Em tempo de surto de gripe, a Direção-Geral da Saúde emitiu recomendações para se proteger a si e a terceiros: evite as urgências, antes de se deslocar a um hospital contacte a linha SNS24 (808 24 24 24) ou o INEM, em caso de doença grave.
Como prevenção, a DGS aconselha as pessoas a partir dos 60 anos ou doentes crónicos a tomarem a vacina da gripe. Até à semana passada, foram administradas mais de 1,3 milhões de vacinas.

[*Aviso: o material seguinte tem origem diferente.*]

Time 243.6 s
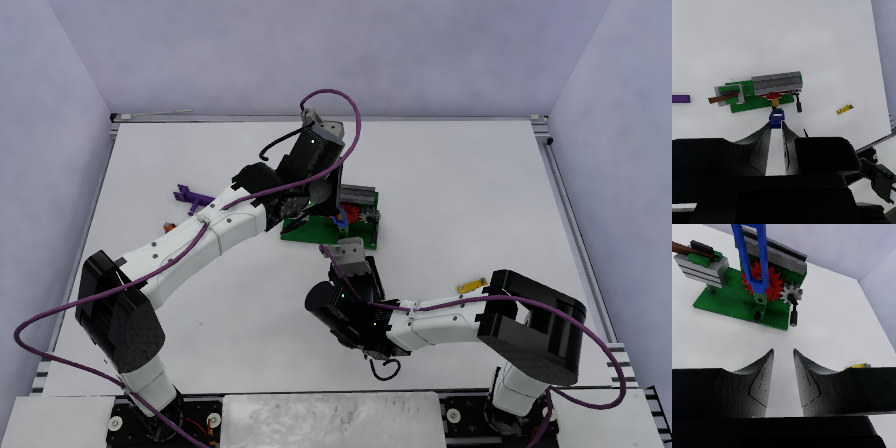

É ainda importante a hidratação (beber água, tisanas, sopa, bebidas quentes e evitar o consumo de álcool), não estar muito tempo ao frio ou sujeito a mudanças de temperatura muito bruscas e manter as regras de higiene para não transmitir o vírus, como lavar as mãos, espirrar e tossir para o cotovelo e manter a distância de outras pessoas em casos de doença respiratória.